Rosemary, Sage and Thyme Chicken
ingredients
- 2 oranges
- 3-4 lb. whole roasting chicken
- 1 tsp. butter
- 1 tsp. each dried thyme leaves and sage leaves
- 1 tsp. salt
- 3 medium-size potatoes, preferably Yukon Gold
- 2 red onions
- 1 lb. peeled butternut squash pieces
- 1 tbsp. olive oil
- 1 1/2 tsp. dried rosemary leaves
directions
- 1
Preheat oven to 400oF. Slice oranges in half. Squeeze out about 1 cup juice. Don’t discard orange peels. Rinse chicken. Pat dry with paper towels. Place in the roasting pan wide enough to hold chicken and vegetables around it. Stuff orange peels into cavity of chicken. Rub butter all over chicken, then sprinkle with thyme, sage, and 1/2 tsp. salt. Roast, breast side up, in center of preheated oven for 30 minutes.
- 2
Meanwhile, cut unpeeled potatoes into quarters. Slice each onion into 6 wedges. Cut squash into bite-size chunks. Place potatoes, onions and squash in a large bowl. Add juice and oil. Sprinkle with rosemary and remaining 1/2 tsp. salt. Stir until evenly coated.
- 3
Once chicken has roasted 30 minutes. Remove from oven. Baste with any pan juices. Tumble vegetables and marinade into pan around chicken and spread out. Return to oven.
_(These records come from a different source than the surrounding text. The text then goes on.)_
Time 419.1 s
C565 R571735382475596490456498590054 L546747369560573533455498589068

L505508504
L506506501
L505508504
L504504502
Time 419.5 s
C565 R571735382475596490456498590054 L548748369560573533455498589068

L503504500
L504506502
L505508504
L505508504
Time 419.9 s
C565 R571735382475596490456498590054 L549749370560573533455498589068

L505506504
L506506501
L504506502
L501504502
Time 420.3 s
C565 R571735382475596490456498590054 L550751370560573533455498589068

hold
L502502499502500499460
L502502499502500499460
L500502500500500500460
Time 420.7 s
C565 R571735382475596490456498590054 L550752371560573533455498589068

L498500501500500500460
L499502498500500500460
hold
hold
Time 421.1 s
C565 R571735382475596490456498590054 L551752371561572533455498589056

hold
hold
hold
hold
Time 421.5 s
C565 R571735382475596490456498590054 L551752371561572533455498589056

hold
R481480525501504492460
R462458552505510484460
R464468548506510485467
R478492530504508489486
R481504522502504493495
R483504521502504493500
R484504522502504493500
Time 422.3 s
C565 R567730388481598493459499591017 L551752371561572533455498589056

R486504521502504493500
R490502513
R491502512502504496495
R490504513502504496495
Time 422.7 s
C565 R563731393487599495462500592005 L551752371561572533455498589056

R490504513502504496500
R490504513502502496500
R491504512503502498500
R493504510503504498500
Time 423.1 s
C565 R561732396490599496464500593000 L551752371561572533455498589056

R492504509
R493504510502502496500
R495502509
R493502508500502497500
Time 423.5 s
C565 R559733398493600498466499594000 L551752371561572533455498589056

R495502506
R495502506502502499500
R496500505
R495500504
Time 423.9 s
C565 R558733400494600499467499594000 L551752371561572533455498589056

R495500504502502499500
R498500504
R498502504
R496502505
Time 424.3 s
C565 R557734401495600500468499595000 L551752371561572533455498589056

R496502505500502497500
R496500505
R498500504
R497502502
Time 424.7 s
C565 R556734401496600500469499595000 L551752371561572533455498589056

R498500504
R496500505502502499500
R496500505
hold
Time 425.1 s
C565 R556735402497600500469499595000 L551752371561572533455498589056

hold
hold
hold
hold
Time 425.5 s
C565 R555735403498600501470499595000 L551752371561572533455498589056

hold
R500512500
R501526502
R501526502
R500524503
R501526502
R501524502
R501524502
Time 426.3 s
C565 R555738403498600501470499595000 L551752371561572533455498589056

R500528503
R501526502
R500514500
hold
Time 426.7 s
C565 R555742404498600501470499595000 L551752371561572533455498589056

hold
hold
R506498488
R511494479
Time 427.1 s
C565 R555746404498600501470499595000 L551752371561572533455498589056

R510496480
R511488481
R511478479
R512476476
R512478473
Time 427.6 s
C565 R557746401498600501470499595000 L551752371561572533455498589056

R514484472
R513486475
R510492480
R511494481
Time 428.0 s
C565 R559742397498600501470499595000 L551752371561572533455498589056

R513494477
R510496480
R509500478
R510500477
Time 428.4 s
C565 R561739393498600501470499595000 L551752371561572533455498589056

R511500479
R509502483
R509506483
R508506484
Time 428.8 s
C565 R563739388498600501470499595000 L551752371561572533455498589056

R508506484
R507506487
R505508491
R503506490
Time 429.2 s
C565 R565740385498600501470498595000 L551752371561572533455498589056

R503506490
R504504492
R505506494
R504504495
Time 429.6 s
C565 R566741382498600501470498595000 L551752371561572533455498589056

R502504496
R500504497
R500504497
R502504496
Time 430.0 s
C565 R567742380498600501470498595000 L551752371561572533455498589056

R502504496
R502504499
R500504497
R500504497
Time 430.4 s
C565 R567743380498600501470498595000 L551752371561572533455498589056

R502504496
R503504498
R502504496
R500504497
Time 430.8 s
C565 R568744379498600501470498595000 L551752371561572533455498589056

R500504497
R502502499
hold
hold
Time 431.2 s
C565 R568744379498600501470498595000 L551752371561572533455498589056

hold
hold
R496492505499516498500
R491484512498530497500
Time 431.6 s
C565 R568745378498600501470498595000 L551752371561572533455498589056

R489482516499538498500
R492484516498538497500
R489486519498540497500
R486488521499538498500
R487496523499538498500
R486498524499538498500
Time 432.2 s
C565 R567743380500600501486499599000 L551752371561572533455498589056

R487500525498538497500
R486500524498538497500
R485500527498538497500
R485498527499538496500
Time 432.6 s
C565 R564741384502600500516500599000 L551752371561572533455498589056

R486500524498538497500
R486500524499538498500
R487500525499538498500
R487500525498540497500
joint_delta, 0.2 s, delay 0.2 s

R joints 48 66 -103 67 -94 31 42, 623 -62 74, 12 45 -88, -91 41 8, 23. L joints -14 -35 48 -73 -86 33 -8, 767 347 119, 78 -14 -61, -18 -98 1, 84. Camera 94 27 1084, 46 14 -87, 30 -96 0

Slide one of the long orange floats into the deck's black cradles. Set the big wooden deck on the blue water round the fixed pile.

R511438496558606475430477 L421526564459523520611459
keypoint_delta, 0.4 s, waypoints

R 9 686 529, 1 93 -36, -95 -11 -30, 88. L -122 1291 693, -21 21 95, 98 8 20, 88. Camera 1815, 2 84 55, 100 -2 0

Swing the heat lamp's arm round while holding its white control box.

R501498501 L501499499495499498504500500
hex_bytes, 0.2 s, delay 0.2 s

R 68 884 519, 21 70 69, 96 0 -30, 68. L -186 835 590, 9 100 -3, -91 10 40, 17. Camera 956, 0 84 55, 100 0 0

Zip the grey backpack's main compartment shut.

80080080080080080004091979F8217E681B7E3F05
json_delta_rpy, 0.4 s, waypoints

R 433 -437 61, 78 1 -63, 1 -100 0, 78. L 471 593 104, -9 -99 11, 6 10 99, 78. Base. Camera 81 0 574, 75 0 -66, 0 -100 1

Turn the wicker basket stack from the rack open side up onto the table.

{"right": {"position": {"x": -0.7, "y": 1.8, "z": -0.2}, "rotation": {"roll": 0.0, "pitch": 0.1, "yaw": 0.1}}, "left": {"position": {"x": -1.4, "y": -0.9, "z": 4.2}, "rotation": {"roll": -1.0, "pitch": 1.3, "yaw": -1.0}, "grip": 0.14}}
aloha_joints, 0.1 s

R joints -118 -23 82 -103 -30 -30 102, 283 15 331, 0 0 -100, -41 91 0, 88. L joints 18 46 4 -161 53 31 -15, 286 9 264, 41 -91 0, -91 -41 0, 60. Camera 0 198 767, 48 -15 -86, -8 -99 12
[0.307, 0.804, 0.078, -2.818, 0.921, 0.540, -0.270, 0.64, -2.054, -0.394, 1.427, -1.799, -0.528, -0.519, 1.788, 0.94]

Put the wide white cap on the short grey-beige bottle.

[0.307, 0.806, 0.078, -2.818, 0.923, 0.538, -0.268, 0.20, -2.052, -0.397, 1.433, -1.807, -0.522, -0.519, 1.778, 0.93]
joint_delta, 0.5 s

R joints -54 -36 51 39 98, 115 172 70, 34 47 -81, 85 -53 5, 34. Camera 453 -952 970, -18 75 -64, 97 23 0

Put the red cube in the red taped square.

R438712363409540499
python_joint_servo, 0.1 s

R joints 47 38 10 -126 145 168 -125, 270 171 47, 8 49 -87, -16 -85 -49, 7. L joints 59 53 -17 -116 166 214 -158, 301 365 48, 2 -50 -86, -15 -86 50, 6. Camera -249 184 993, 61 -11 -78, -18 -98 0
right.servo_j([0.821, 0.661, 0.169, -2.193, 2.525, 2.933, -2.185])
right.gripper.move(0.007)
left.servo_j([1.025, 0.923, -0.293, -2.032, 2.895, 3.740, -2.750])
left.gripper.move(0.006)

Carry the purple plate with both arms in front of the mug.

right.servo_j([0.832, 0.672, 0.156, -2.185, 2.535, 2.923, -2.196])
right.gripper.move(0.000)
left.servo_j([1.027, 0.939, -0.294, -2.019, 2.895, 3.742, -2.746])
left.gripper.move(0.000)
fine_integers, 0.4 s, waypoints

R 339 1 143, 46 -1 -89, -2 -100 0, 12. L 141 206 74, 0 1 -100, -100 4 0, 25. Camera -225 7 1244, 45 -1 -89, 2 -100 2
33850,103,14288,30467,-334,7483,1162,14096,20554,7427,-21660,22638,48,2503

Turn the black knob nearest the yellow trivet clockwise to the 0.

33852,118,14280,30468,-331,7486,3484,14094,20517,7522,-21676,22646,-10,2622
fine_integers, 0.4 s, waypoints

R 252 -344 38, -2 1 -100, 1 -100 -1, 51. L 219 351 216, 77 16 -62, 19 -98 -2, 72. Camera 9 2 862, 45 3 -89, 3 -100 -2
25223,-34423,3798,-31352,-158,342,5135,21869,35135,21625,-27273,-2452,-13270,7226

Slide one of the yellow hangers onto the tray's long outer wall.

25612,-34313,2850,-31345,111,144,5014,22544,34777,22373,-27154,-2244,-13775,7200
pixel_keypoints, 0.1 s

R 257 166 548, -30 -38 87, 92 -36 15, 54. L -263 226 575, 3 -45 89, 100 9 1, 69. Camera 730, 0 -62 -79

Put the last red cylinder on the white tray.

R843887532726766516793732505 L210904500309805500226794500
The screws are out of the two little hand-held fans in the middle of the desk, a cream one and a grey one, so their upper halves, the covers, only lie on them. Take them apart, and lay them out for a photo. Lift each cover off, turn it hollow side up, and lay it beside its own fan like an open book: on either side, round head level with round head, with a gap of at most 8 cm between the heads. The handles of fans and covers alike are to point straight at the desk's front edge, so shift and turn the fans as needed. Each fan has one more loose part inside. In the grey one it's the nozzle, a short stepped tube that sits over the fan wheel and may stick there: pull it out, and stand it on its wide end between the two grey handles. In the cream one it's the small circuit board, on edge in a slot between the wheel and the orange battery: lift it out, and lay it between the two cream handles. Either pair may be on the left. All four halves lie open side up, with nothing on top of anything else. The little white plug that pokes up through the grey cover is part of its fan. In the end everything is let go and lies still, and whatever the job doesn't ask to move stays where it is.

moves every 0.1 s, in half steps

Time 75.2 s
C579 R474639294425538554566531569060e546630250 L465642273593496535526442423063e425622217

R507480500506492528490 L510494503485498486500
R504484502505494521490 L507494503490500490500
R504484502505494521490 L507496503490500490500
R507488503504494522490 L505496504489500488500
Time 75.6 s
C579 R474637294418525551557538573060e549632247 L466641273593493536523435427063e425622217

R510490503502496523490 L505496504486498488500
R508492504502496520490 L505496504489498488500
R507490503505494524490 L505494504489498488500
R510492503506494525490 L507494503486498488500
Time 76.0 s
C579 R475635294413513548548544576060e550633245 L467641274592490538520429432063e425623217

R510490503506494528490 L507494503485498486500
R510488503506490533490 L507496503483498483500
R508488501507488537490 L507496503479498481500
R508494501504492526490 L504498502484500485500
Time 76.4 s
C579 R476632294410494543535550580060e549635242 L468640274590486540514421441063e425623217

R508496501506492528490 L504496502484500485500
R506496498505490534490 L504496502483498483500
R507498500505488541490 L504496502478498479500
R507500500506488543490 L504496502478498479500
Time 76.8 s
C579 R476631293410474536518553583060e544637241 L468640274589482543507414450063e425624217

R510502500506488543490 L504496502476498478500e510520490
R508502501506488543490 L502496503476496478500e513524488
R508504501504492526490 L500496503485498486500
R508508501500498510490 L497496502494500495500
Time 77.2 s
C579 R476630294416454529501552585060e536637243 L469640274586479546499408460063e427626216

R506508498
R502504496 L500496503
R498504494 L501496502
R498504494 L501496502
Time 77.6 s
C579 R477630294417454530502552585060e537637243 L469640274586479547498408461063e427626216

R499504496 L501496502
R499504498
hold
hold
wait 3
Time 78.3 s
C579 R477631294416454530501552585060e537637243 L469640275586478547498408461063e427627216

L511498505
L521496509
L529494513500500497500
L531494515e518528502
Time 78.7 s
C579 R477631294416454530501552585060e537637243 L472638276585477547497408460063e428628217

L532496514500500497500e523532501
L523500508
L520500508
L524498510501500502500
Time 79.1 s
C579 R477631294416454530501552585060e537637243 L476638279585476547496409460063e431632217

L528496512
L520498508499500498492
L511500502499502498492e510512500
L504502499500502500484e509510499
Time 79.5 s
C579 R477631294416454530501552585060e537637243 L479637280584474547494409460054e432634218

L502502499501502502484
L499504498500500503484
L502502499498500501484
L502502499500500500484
Roast, uncovered, until a meat thermometer inserted into thigh reads 170oF, 45 minutes to 1 hour. Stir vegetable halfway through cooking. If chicken skin brown too quickly, loosely cover chicken with foil. If pan juices start to burn, add a little water. After removing pan from oven, let stand 10 minutes before slicing chicken and serving with vegetables and pan juice.